Exposición inicial de la Defensa,
a cargo del señor haversham

«Con la venia de su señoría... Caballeros del jurado: han escuchado la acusación de triple asesinato presentada contra el inculpado y han escuchado también la reconstrucción de los hechos, la manera en que se cometieron esos asesinatos y el móvil de los mismos, según mi ilustre colega.

»Ahora me propongo demostrarles dos cosas. En primer lu­gar, que la manera en que se cometieron los asesinatos, según el fiscal de la Corona, no es más que una interpretación basada en los poquísimos datos que la investigación policial ha sacado a la luz, y que es posible construir otra explicación igualmente plau­sible en la que los datos conocidos encajen igual de bien. Como ustedes saben, caballeros del jurado, mientras no se presenten pruebas concretas que ratifiquen la interpretación de la Coro­na, la culpabilidad del acusado no se habrá demostrado más allá de la duda razonable y, por tanto, mi defendido deberá ser ex­culpado. En segundo lugar, demostraré que el argumento del móvil, tal como lo ha expuesto mi ilustre colega, no es más que una retorcida sarta de invenciones.

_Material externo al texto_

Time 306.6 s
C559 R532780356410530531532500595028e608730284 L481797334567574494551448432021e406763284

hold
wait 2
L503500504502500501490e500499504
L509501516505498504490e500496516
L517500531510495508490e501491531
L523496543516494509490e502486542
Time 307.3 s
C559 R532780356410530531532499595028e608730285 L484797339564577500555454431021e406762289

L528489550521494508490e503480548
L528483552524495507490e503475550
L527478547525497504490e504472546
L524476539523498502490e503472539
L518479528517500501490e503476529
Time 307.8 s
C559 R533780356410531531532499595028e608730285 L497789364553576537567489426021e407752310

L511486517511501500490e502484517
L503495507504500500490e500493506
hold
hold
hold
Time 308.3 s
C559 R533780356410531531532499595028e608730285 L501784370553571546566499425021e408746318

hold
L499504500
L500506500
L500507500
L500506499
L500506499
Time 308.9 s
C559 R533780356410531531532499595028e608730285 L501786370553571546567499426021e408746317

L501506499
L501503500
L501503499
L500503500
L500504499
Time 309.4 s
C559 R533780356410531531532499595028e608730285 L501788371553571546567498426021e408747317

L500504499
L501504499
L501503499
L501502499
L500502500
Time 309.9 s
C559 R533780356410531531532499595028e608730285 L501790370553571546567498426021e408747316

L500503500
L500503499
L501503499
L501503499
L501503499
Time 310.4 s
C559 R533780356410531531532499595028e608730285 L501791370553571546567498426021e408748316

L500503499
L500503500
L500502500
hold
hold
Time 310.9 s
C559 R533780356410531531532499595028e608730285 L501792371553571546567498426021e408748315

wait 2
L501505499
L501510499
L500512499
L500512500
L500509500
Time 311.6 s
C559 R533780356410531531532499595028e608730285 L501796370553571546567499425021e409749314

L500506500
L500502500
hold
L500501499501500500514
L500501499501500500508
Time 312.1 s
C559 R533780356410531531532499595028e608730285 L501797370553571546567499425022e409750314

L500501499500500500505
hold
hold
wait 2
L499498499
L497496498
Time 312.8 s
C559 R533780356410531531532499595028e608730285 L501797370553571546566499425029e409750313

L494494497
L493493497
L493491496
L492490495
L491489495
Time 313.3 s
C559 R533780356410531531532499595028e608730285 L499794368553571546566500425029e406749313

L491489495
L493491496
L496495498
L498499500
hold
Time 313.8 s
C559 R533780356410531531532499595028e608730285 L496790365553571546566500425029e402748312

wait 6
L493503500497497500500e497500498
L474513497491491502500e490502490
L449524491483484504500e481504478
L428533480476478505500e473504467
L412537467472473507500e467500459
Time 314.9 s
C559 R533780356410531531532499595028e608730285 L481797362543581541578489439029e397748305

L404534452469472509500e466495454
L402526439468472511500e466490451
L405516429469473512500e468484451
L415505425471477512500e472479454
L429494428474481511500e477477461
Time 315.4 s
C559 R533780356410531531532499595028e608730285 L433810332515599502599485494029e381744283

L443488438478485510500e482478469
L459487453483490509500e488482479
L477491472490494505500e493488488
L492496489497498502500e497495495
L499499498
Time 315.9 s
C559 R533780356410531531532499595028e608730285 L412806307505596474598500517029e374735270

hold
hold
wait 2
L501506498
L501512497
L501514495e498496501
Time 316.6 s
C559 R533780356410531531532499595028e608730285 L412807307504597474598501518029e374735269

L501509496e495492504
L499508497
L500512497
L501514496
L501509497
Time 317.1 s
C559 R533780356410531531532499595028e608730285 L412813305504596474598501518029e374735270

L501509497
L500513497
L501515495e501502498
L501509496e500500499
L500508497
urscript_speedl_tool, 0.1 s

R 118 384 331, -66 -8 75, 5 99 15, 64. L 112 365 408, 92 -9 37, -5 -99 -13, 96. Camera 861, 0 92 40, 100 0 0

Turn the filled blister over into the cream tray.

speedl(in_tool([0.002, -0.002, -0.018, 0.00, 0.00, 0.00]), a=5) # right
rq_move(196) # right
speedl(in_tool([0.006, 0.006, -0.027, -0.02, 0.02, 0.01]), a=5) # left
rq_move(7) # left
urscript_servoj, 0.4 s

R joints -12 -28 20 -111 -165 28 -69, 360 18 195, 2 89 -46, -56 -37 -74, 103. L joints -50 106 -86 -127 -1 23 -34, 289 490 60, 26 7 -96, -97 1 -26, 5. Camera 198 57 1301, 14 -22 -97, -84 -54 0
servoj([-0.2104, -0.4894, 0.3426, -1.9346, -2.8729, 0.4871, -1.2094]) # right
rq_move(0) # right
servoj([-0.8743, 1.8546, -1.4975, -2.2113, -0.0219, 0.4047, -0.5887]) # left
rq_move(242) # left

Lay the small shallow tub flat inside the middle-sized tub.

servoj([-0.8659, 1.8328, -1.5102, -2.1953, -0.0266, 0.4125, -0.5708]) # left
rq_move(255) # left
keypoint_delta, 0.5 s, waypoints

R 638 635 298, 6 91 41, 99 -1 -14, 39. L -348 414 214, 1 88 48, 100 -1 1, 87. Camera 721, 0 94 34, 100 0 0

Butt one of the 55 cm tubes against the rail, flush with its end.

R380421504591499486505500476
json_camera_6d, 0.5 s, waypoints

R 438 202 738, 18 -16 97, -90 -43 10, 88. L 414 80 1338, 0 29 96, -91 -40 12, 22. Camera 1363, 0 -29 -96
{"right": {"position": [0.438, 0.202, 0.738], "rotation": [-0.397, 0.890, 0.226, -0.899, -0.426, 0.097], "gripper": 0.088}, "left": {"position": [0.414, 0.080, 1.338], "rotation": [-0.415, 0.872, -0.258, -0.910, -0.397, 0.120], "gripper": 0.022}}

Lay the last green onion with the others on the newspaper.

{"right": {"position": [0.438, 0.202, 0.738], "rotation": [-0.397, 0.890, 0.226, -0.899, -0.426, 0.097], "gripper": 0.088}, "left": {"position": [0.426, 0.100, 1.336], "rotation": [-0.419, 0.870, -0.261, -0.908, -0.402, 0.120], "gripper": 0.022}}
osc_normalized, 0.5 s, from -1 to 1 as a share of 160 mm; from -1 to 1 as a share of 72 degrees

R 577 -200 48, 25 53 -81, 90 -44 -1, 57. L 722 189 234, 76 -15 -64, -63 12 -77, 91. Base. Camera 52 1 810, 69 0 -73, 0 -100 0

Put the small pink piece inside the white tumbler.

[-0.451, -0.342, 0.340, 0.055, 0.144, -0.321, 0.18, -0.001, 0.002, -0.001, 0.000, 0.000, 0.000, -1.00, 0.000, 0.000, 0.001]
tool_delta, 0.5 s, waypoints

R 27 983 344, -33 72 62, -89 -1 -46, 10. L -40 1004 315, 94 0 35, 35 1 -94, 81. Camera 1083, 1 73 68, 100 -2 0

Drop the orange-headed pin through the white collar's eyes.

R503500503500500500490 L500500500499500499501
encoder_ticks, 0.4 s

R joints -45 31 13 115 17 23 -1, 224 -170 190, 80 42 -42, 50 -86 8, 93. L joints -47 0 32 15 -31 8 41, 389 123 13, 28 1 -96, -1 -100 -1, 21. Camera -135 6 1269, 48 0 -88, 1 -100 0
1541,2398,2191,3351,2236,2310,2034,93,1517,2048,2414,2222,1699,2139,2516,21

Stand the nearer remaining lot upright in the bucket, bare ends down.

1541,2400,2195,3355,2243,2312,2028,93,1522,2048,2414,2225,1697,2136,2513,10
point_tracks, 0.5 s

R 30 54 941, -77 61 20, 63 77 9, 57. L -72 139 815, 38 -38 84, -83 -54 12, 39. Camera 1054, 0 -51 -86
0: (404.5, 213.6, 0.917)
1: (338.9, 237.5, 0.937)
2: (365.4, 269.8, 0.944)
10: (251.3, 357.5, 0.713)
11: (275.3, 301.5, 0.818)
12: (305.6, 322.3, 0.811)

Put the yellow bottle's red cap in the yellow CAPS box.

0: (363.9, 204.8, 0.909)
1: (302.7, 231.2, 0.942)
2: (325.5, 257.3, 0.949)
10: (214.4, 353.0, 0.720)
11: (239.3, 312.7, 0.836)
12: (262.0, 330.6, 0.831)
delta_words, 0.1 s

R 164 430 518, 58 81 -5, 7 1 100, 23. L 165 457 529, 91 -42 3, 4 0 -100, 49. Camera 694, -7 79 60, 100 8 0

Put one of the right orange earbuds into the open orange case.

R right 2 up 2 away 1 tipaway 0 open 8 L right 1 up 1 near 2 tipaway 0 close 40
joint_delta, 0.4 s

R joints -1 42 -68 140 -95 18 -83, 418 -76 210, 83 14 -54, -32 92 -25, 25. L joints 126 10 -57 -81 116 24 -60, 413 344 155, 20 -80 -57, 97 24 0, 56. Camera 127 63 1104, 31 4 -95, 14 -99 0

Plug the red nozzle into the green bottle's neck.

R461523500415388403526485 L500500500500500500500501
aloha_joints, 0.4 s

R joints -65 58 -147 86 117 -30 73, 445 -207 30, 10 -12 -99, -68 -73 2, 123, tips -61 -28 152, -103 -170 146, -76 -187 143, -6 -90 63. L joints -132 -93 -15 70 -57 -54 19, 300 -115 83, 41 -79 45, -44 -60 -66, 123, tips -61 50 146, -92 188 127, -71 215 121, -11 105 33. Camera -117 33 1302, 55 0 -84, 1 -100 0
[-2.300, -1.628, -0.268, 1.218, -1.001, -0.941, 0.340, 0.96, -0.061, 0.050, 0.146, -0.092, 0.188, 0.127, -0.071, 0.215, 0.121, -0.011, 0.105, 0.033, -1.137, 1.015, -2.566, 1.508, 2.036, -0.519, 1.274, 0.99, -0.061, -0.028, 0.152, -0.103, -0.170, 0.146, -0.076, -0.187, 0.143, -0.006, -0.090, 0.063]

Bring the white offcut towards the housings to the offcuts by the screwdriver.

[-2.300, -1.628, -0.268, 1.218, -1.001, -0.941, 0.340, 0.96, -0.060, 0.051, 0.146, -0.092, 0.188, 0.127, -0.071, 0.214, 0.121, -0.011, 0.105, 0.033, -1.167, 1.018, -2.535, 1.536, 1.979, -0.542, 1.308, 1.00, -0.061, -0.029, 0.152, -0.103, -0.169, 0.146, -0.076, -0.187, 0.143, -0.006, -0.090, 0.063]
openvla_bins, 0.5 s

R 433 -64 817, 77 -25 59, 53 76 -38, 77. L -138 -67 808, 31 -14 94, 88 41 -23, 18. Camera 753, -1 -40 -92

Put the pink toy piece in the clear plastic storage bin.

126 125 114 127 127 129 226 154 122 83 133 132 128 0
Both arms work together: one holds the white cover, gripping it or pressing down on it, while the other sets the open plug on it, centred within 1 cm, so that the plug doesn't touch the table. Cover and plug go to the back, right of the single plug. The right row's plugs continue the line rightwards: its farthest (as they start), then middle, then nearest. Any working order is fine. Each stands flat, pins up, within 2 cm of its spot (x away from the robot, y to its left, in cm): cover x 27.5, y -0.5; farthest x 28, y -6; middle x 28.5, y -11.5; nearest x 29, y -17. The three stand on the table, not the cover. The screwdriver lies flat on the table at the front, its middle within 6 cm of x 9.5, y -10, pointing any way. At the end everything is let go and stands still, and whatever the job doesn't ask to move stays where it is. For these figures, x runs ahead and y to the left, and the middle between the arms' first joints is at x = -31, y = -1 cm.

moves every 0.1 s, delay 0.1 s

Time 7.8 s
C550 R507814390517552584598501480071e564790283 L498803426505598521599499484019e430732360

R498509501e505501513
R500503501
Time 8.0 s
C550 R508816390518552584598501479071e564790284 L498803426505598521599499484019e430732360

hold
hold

»Caballeros del jurado, estoy seguro de que, mientras es­cuchaban la exposición inicial del abogado de la Corona, han puesto toda su atención en distinguir los hechos de las opinio­nes. Ahora les presentaré una interpretación de los aconteci­mientos que han rodeado los asesinatos completamente distin­ta, que encaja con todos los datos conocidos y que a la vez se opone a la del Ministerio Fiscal.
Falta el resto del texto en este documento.